On 11/01/2012 12:07 PM, Ian Kelly wrote:
> On Thu, Nov 1, 2012 at 5:32 AM, Andrew Robinson
> <andrew3@r3dsolutions.com>  wrote:
>> Hmmmm.... was that PEP the active state of Python, when Tim rejected the bug report?
> Yes. The PEP was accepted and committed in March 2006 for release in
> Python 2.5.  The bug report is from June 2006 has a version
> classification of Python 2.5, although 2.5 was not actually released
> until September 2006.
That explain's Peter's remark.  Thank you.  He looks *much* smarter now.

>
>> Pep 357 merely added cruft with index(), but really solved nothing.  Everything index() does could be implemented in __getitem__ and usually is.
> No.  There is a significant difference between implementing this on
> the container versus implementing it on the indexes.  Ethan
> implemented his string-based slicing on the container, because the
> behavior he wanted was specific to the container type, not the index
> type.  Custom index types like numpy integers on the other hand
> implement __index__ on the index type, because they apply to all
> sequences, not specific containers.

Hmmm...
D'Aprano didn't like the monkey patch;and sub-classing was his fix-all.

Part of my summary is based on that conversation with him,and you 
touched on one of the unfinished  points; I responded to him that I 
thought __getitem__ was under-developed.   The object slice() has no 
knowledge of the size of the sequence; nor can it get that size on it's 
own, but must passively wait for it to be given to it.

The bottom line is:  __getitem__ must always *PASS* len( seq ) to 
slice() each *time* the slice() object is-used.  Since this is the case, 
it would have been better to have list, itself, have a default member 
which takes the raw slice indicies and does the conversion itself.  The 
size would not need to be duplicated or passed -- memory savings, & 
speed savings...

I'm just clay pidgeoning an idea out here....
Let's apply D'Aprano 's logic to numpy; Numpy could just have subclassed 
*list*; so let's ignore pure python as a reason to do anything on the 
behalf on Numpy:

Then, lets' consider all thrid party classes;  These are where 
subclassing becomes a pain -- BUT: I think those could all have been 
injected.

 >>> class ThirdParty( list ):  # Pretend this is someone else's...
...     def __init__(self): return
...     def __getitem__(self,aSlice): return aSlice
...

We know it will default work like this:
 >>> a=ThirdParty()
 >>> a[1:2]
slice(1, 2, None)

# So, here's an injection...
 >>> ThirdParty.superOnlyOfNumpy__getitem__ = MyClass.__getitem__
 >>> ThirdParty.__getitem__ = lambda self,aSlice: ( 1, 3, 
self.superOnlyOfNumpy__getitem__(aSlice ).step )
 >>> a[5:6]
(1, 3, None)

Numpy could have exported a (workable) function that would modify other 
list functions to affect ONLY numpy data types (eg: a filter).  This 
allows user's creating their own classes to inject them with Numpy's 
filter only when they desire;

Recall Tim Peter's "explicit is better than implicit" Zen?

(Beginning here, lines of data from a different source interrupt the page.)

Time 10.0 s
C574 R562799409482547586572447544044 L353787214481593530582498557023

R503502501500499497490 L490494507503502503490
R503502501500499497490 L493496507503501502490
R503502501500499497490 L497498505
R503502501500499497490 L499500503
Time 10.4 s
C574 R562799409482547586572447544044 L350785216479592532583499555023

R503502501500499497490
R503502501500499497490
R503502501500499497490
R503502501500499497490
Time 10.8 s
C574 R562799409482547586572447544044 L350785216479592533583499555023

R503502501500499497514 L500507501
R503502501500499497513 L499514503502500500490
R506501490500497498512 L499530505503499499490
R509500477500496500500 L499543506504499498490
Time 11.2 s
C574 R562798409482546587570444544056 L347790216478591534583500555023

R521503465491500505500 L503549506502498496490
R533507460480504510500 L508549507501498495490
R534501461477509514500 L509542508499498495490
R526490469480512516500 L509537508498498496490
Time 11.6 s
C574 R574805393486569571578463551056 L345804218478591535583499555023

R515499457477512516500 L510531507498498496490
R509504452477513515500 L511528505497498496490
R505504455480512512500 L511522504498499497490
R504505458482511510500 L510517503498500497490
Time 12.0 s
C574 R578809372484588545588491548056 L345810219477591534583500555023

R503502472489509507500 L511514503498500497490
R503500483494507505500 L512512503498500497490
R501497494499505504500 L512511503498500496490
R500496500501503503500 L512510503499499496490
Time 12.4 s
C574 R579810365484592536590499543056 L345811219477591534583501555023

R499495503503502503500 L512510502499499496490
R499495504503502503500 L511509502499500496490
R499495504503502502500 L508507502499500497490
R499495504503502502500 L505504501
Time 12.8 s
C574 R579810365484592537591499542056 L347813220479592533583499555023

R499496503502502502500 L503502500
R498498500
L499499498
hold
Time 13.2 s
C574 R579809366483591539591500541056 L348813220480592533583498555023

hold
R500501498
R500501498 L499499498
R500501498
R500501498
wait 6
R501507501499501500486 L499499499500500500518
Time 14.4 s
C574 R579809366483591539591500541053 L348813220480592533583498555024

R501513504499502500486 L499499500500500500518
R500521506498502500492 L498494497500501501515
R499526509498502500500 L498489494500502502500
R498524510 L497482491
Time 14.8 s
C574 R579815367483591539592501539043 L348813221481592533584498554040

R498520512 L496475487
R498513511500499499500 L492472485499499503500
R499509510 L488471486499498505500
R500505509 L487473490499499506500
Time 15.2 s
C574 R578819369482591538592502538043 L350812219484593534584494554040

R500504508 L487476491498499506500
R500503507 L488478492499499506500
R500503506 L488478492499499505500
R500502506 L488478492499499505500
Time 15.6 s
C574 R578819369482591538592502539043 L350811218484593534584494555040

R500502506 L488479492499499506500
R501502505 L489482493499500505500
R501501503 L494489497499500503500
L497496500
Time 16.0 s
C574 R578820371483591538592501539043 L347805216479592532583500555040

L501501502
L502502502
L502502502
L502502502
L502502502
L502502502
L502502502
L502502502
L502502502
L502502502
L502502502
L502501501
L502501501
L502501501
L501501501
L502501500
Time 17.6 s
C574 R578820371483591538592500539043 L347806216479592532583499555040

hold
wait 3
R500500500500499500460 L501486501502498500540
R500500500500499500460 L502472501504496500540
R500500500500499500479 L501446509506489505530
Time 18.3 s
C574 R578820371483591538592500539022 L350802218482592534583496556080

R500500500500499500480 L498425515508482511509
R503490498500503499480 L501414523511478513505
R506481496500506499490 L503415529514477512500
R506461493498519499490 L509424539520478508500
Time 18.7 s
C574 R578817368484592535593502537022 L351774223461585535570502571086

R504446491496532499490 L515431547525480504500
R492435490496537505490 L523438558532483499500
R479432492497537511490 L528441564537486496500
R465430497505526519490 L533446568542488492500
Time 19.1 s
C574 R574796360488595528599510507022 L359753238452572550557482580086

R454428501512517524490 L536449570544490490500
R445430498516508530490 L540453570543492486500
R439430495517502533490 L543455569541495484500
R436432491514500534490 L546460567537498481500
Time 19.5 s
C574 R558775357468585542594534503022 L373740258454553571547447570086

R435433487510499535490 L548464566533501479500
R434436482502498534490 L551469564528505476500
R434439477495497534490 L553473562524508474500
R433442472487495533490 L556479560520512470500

Most importantly normal programs not using Numpy wouldn't have had to 
carry around an extra API check for index() *every* single time the 
heavily used [::] happened.  Memory & speed both.

It's also a monkey patch, in that index() allows *conflicting* 
assumptions in violation of the unexpected monkey patch interaction worry.

eg: Numpy *CAN* release an index() function on their floats -- at which 
point a basic no touch class (list itself) will now accept float as an 
index in direct contradiction of PEP 357's comment on floats... see?

My point isn't that this particular implementation I have shown is the 
best (or even really safe, I'd have to think about that for a while).  
Go ahead and shoot it down...

My point is that, the methods found in slice(), and index() now have 
moved all the code regarding a sequence *out* of the object which has 
information on that sequence.  It smacks of legacy.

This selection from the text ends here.